Some e-cig users have even taken to “stealth vaping,” a method in which they hold the vapor in their mouth long enough for it to mostly dissipate or exhale the vapor discretely.
Still, the American Nonsmokers’ Rights Foundation, a group that has helped states and localities draft laws on smoking cigarettes bans, includes electronic online cigarettes in its model legislation due to the fears over the safety of the devices.
“They raise significant health concerns for us. We don’t know what is in the vapor mist, we don’t know what else is in the contents of that electronic cigarette,” said Cynthia Hallett, executive director of the American Nonsmokers’ Rights Foundation. “The good news is more research being done. ... We may learn more, and if in the end they’re safe, we’ll have to revisit.”
But she said that to be allowed in places where regular cigarettes are banned, electronic buy cigarettes wouldn’t just have to be safer; they’d have to “do no harm.”
The Food and Drug Administration announced plans in April to regulate e-cigarettes as discount cigarettes products instead of under stricter rules for drug-delivery devices — news that was considered a victory for makers and distributors of the devices.

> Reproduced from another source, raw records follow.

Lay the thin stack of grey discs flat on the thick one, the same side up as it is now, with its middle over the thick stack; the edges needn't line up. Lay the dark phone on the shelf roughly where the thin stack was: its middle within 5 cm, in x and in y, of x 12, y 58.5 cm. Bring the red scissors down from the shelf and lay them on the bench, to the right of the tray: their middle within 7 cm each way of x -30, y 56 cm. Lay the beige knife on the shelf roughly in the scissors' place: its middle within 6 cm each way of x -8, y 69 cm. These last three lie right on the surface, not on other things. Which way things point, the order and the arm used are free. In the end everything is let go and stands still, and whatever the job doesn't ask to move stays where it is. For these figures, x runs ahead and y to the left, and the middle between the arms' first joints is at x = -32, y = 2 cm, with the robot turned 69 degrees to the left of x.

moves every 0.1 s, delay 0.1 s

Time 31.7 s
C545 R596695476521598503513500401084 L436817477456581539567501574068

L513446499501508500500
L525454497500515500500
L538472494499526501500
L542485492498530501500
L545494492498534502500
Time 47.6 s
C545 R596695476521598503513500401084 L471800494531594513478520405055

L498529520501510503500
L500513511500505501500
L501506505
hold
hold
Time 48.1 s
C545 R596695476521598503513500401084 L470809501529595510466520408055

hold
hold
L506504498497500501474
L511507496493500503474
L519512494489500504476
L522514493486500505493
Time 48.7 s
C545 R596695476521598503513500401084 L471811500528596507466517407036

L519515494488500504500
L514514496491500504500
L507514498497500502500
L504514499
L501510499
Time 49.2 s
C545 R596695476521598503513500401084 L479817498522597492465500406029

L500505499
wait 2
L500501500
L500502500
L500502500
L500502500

Hallett also said because the devices look similar to real cigarettes, it makes it confusing for individuals and more difficult to enforce smoking cigarettes bans.
“It truly makes no sense,” Ray Story, CEO of the discount cigarettes Vapor Electronic Cigarette Association and head of e-cig maker WannaVape, said of e-cigarette bans.
Allowing e-cigs in workplaces also would save millions in productivity from employees not having to take smoke cigarettes breaks, Story said.
And Keller, who uses her e-cigarette regularly at a northern Virginia bowling alley and other public places, said being able to use it in places where traditional cigarettes aren’t allowed is a “powerful incentive to switch to something that can save their life.”
After smoking cigarettes cigarettes for about 45 years, Phillips said electronic cigarettes helped him quit after numerous attempts using nicotine patches and prescription drugs had failed.
“Not one cigarette in almost two years now,” he said. “How could you be against that?”